From probability to odds to log of odds: Everything starts with the concept of probability. Let's say that the probability of success of some event is .8. Then the probability of failure is 1- .8 = .2. The odds of success are defined as the ratio of the probability of success over the probability of failure. In our example, the odds of success are .8/.2 = 4. That is to say that the odds of success are 4 to 1. If the probability of success is .5, i.e., 50-50 percent chance, then the odds of success is 1 to 1.
The transformation from probability to odds is a monotonic transformation, meaning the odds increase as the probability increases or vice versa. Probability ranges from 0 and 1. Odds range from 0 and positive infinity.

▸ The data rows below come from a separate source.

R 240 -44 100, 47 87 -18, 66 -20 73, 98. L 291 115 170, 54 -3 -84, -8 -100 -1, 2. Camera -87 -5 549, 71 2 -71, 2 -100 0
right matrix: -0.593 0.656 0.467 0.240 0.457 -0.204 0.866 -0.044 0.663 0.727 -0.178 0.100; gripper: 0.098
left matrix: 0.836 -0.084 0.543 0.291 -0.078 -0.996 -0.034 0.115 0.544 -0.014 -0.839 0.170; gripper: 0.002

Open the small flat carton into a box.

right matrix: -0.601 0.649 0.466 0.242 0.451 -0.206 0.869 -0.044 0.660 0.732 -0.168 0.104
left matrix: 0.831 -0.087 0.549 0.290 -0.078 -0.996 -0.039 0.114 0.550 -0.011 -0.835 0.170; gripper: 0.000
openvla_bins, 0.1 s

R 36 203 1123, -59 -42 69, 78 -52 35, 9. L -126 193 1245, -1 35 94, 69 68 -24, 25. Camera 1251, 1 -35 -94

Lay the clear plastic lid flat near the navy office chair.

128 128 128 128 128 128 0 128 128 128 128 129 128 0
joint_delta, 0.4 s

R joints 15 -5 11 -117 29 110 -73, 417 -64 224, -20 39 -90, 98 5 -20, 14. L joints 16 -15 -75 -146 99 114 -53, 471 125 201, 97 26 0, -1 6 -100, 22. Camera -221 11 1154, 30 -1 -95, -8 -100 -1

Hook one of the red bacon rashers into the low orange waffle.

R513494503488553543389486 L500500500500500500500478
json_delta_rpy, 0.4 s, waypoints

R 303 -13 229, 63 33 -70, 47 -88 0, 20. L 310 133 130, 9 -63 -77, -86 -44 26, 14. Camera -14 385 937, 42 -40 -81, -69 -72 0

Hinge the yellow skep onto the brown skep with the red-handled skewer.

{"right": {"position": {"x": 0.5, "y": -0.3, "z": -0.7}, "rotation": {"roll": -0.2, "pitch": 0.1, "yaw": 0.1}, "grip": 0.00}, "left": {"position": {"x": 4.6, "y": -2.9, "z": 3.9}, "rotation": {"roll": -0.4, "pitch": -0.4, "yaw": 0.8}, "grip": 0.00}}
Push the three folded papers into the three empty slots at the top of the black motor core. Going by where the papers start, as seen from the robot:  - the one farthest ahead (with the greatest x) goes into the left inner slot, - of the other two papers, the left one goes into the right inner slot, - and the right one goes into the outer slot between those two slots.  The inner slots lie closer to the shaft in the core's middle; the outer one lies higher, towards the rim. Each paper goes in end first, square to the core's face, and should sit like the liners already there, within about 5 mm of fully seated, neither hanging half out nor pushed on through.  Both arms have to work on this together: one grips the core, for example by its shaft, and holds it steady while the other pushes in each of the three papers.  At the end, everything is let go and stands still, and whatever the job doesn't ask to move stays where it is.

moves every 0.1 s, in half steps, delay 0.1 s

Below is a table of the transformation from probability to odds and we have also plotted for the range of p less than or equal to 0.9
Examples
Let's begin with probability. Let's say that the probability of success is .8, thus [p = 0.8] Then the probability of failure is [q = 1 - p = 0.2]
The odds of success are defined as [odds(success) = p/q = .8/.2 = 4]
that is, the odds of success are 4 to 1. The odds of failure would be [odds(failure) = q/p = .2/.8 = 0.25]
This looks a little strange but it is really saying that the odds of failure are 1 to 4. The odds of success and the odds of failure are just reciprocals of one another, i.e., 1/4 = .25 and 1/.25 = 4. Next, we will add another variable to the equation so that we can compute an odds ratio.
Another example
This example is adapted from Pedhazur (1997). Suppose that seven out of 10 males are admitted to an engineering school while three of 10 females are admitted. The probabilities for admitting a male are,
p = 7/10 = .7 q = 1 - .7 = .3
Here are the same probabilities for females,
p = 3/10 = .3 q = 1 - .3 = .7
Now we can use the probabilities to compute the admission odds for both males and females,
odds(male) = .7/.3 = 2.33333; odds(female) = .3/.7 = .42857
Next, we compute the odds ratio for admission,
OR = 2.3333/.42857 = 5.44
Thus, for a male, the odds of being admitted are 5.44 times as large than the odds for a female being admitted.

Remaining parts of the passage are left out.